Mesmo assim, a empresa acredita que, com um portfólio que vai de bebidas populares a cervejas premium, conseguiu amortecer em parte a queda e que está bem posicionada para terminar bem o ano com a chegada do verão.
Apesar do trimestre mais fraco, a Ambev não mudou o guidance para o ano.
Já para o ano que vem, a empresa está otimista.
"No ano que vem, teremos mais ocasiões de consumo para explorar. A Copa do Mundo coincide com o momento do ano mais difícil do ano para nós, e mais feriados nos ajudarão a criar mais ocasiões de consumo para nós", afirmou Carlos Lisboa, CEO da Ambev.
Analistas do Bradesco BBI apontam que os números vieram acima do esperado, mas trazendo sinais mistos.
“Apesar do cenário desafiador para volumes, a companhia mostrou capacidade de proteger margens por meio de gestão eficiente de custos e de despesas com vendas, gerais e administrativas (SG&A), além de iniciativas de premiumização e digitalização”.
Apesar disso, a casa segue atenta à fraqueza estrutural do consumo no Brasil e à volatilidade na Argentina, que podem limitar ganhos operacionais à frente.

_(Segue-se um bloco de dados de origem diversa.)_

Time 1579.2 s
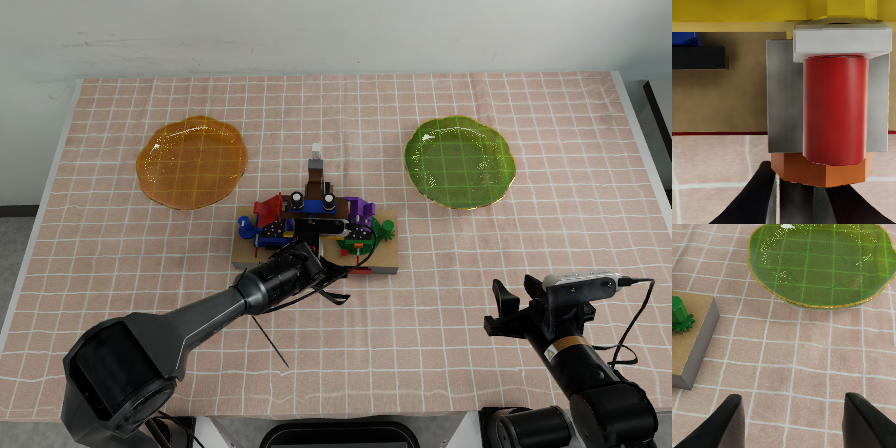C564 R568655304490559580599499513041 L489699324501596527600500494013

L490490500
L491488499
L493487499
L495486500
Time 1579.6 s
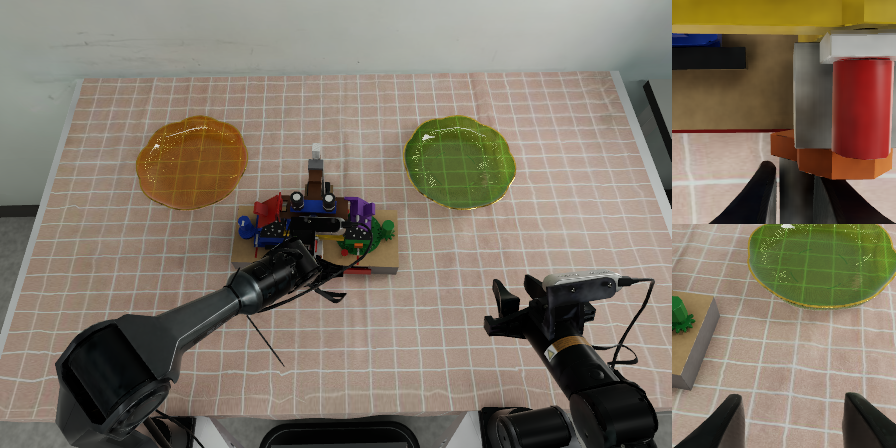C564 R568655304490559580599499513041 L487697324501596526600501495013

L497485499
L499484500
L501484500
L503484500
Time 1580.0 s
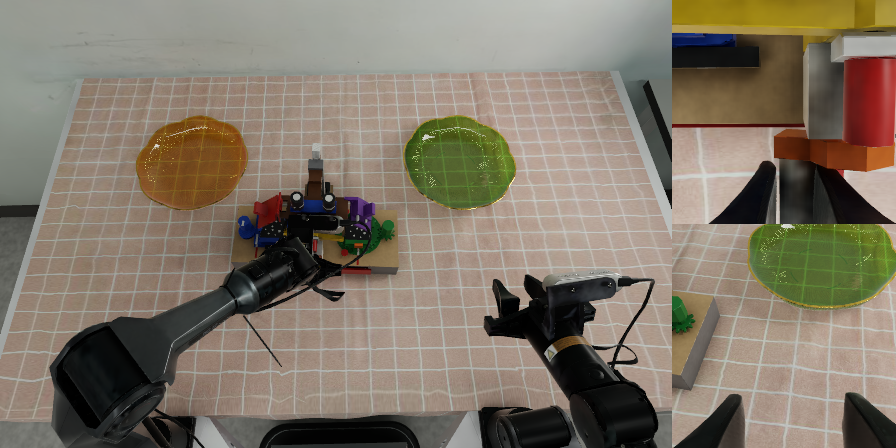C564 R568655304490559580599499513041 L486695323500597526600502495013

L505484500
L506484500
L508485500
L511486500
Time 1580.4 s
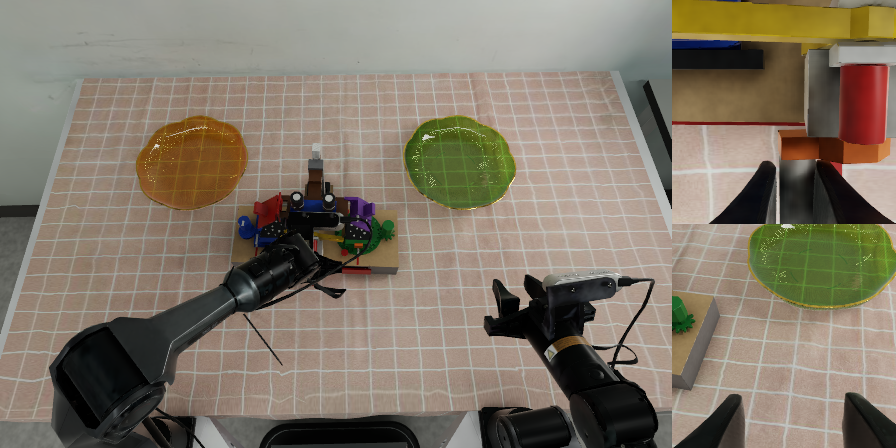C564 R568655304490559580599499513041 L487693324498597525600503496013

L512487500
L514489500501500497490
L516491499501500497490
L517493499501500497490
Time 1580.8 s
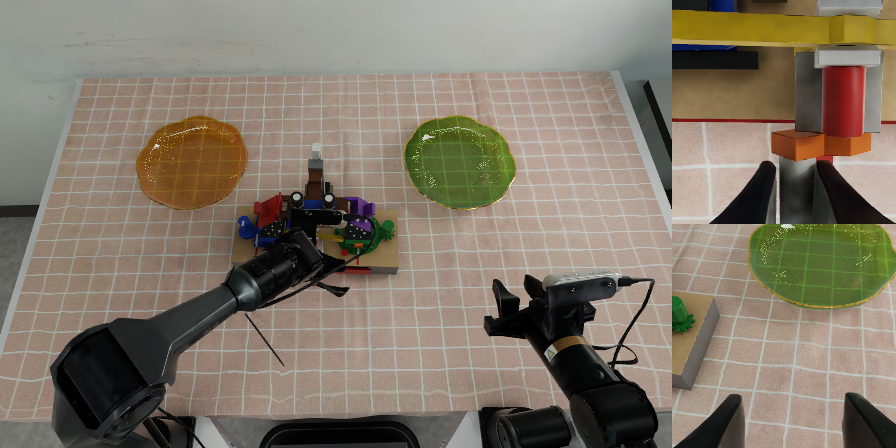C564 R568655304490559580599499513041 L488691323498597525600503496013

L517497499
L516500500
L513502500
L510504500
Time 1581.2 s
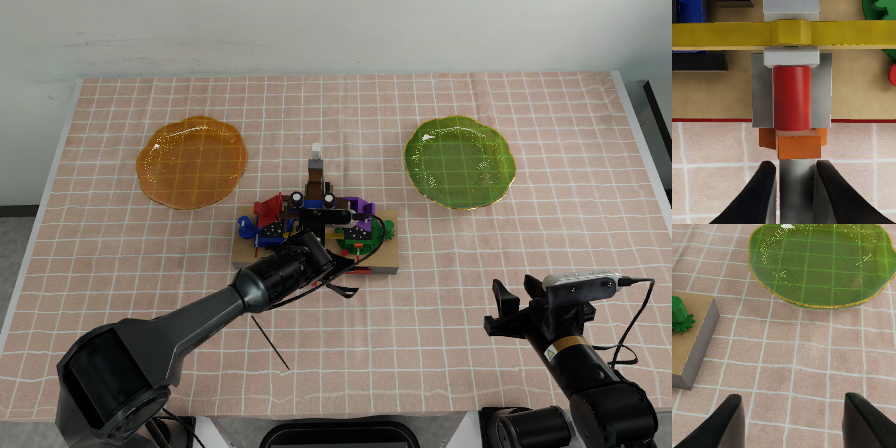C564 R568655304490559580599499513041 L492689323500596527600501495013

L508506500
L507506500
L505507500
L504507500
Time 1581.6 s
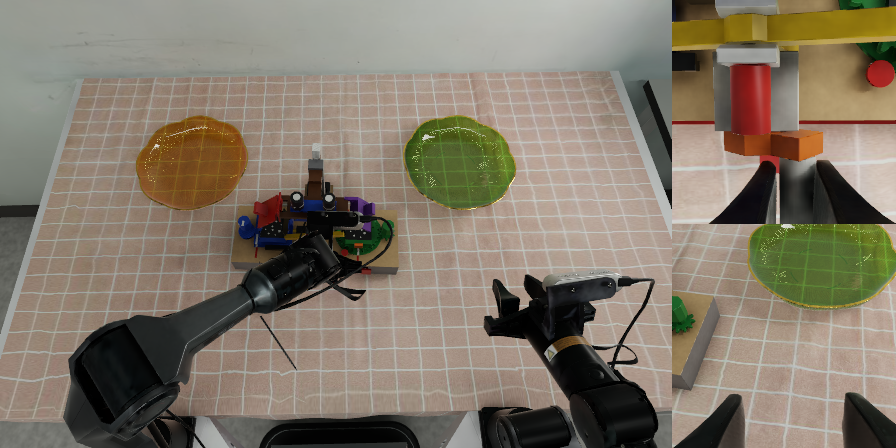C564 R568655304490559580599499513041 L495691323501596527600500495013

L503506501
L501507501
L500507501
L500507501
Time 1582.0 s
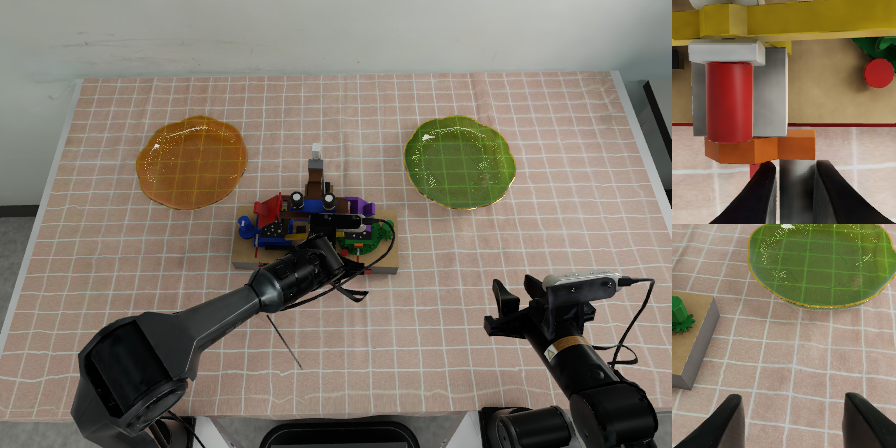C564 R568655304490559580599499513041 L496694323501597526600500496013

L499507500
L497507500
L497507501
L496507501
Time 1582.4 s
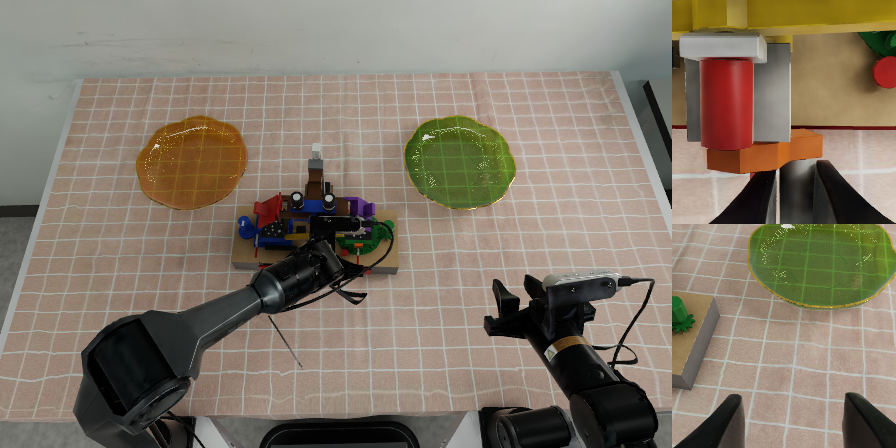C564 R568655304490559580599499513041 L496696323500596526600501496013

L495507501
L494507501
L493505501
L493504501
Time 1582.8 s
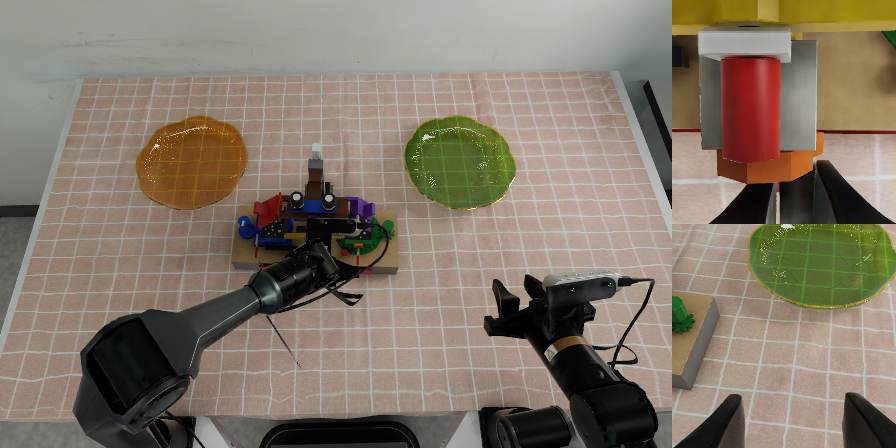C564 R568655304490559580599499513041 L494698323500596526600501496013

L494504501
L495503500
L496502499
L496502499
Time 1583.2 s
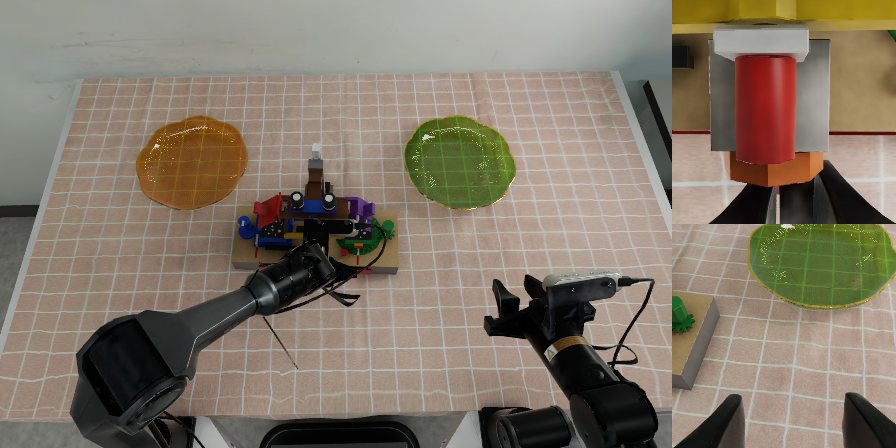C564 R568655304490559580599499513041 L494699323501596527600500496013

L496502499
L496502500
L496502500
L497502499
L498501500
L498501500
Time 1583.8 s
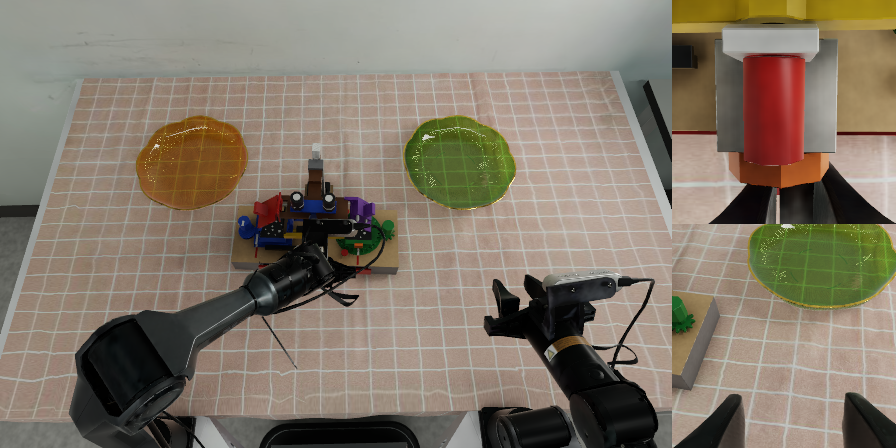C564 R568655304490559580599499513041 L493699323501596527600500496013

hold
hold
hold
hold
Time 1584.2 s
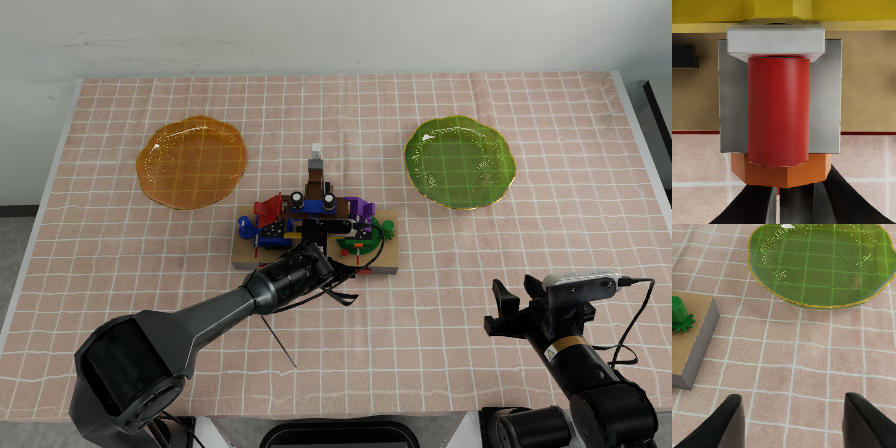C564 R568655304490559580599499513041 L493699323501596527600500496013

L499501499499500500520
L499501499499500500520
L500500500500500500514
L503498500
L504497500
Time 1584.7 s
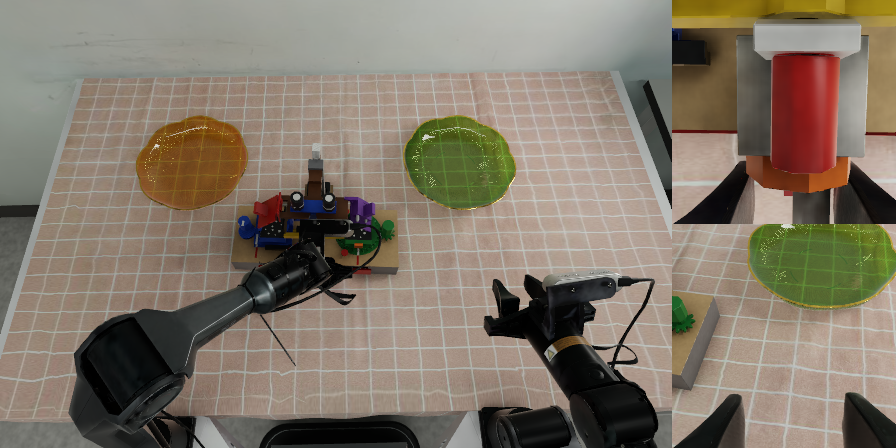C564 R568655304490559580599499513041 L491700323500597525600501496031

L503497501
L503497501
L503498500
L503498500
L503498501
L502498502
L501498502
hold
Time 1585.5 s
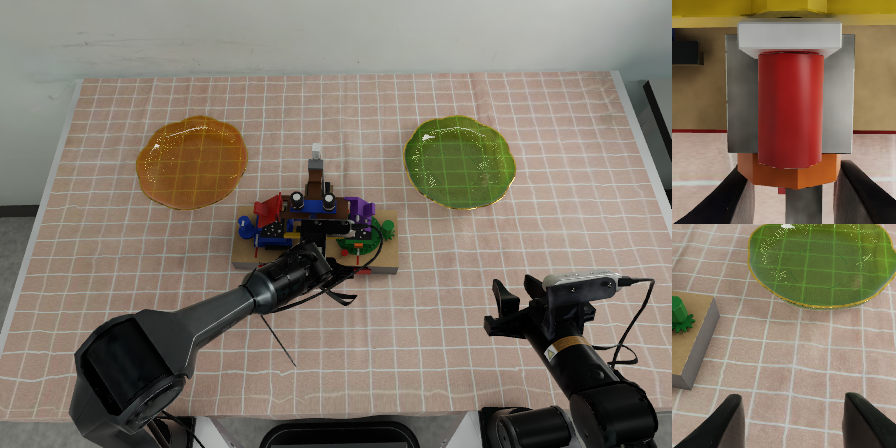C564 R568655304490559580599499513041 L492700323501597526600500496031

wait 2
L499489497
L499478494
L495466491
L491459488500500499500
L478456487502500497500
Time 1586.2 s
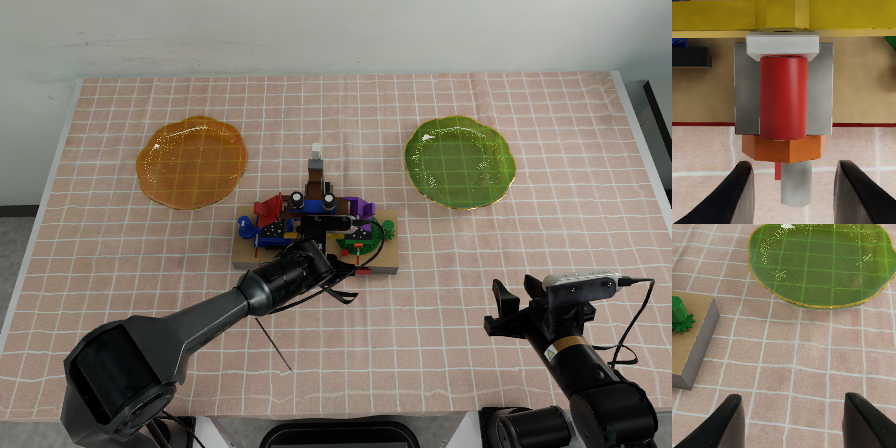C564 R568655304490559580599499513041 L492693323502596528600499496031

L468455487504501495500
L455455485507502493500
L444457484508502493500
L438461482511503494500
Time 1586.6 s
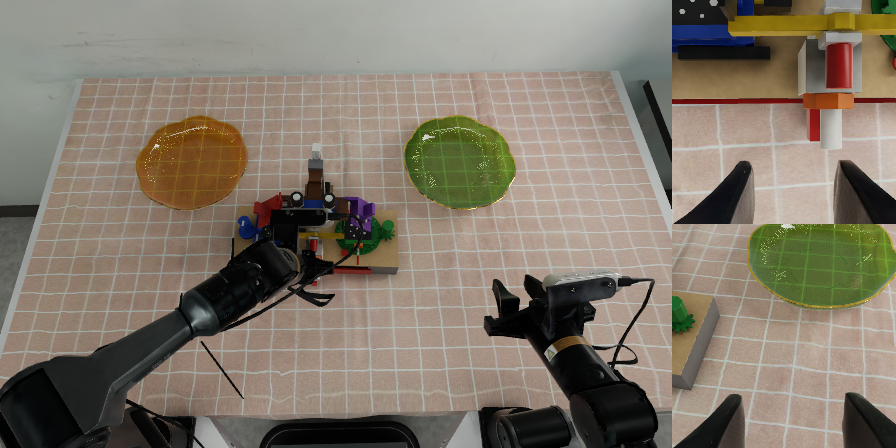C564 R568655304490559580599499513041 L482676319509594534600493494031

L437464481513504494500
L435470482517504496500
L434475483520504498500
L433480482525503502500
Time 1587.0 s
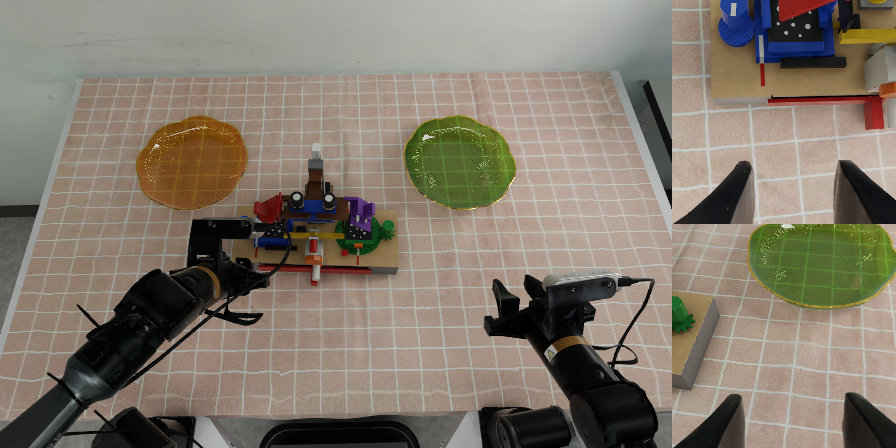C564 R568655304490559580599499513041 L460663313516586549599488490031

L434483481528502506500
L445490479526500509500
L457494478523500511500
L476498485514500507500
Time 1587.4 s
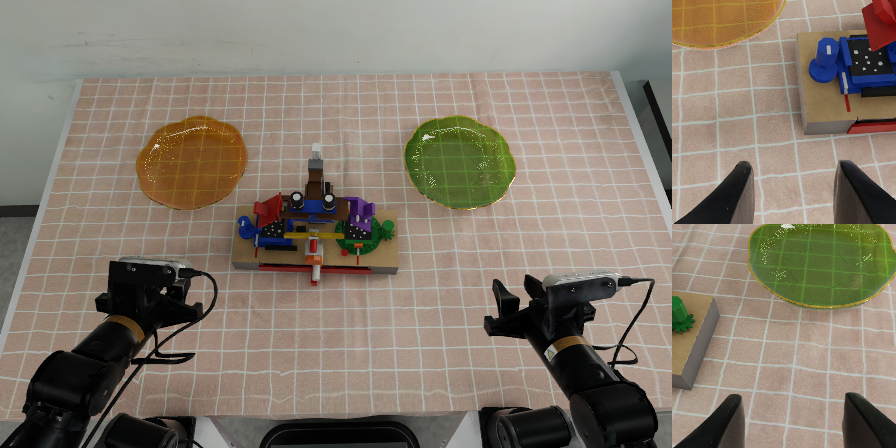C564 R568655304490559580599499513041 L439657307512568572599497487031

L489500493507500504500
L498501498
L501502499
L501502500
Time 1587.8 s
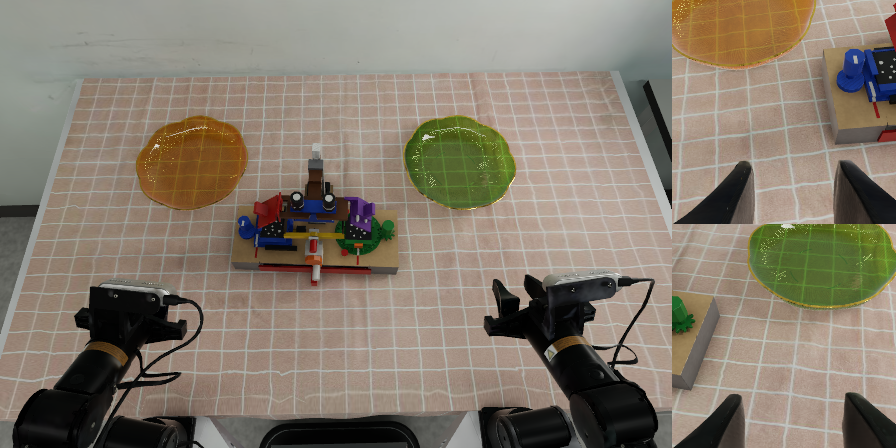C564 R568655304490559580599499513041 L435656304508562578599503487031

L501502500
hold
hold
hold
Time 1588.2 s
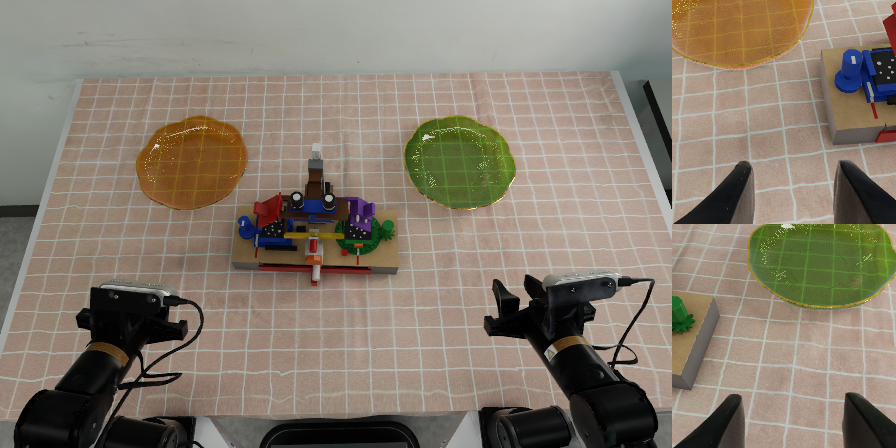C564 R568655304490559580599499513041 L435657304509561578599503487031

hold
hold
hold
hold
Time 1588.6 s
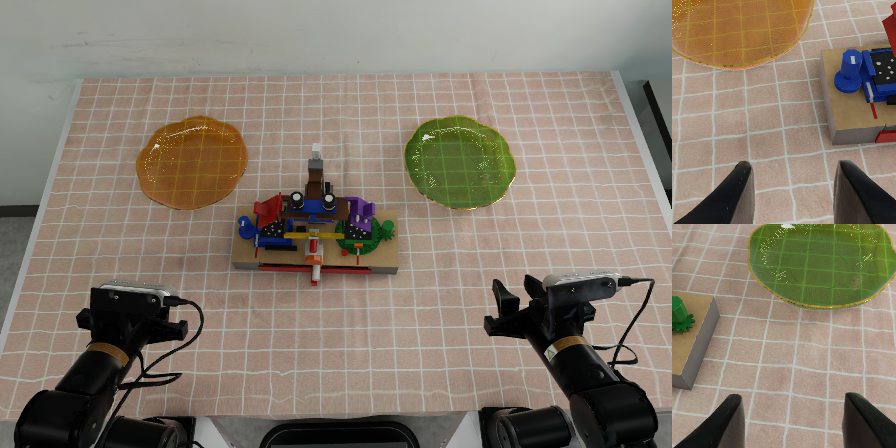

O BBI mantém recomendação Neutra para ABEV3, com preço-alvo de R$ 13,00 para 2026, dado que o valuation ainda apresenta prêmio frente aos pares globais e a recuperação de volumes permanece como principal catalisador para revisões positivas.
A XP Investimento tem um sentimento mais pessimista sobre o balanço. Os analistas apontam que, após um segundo trimestre decepcionante, a Ambev apresentou outro desempenho fraco, ainda impactado negativamente pelas condições climáticas adversas e pelo enfraquecimento da indústria.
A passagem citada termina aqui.